Chutney - now THERE'S a thing ;)
Joanna
Ed; What a very cool opportunity for you and your family! Blogging has its rewards!
I am hoping to go next year since I was too busy finishing my pickling last weekend to go to NYC and I will actually be up there this weekend.
Julia, I am definitely on the make for a pickled canteloupe recipe. Meanwhile, I hope to be pickling watermelon rind before the season ends.
Mosby, I have to admit I didn't know what a bialys was and that got my wife howling. She started a quick research project and now I know. (Sorry, I grew up in the wilderness outside Chicago.)

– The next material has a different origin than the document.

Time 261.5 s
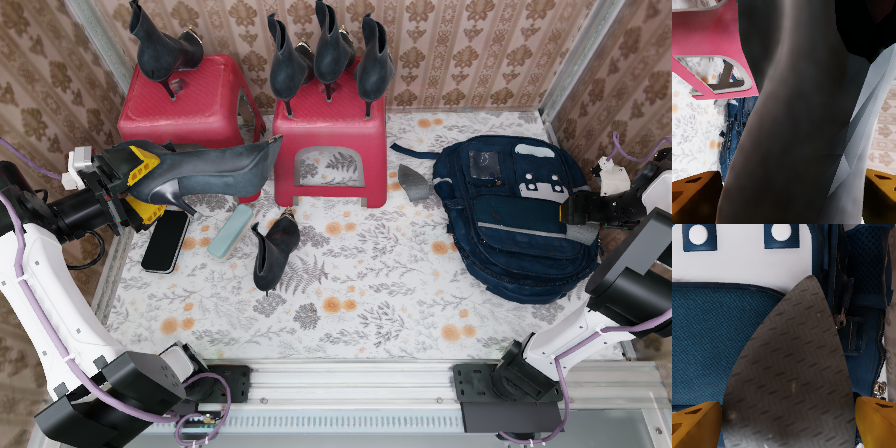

Joanna, one of our favorite things in the world--next to sweet pickled green tomatoes--is our green tomato and apple chutney. And we made a fresh tomato chutney over the weekend to go with our curried fish. But do tell: how is your pickling method different?
Pattie, I'm sure the reason we ever found out about the pickle festival is that the organizers have established a Google alert for us pickle bloggers. Technology is grand, and to think John McCain invented it. Or was that Al Gore?
Nicole, I urge you to go. It was great fun, then you can away a couple of blocks and have lunch in Chinatown.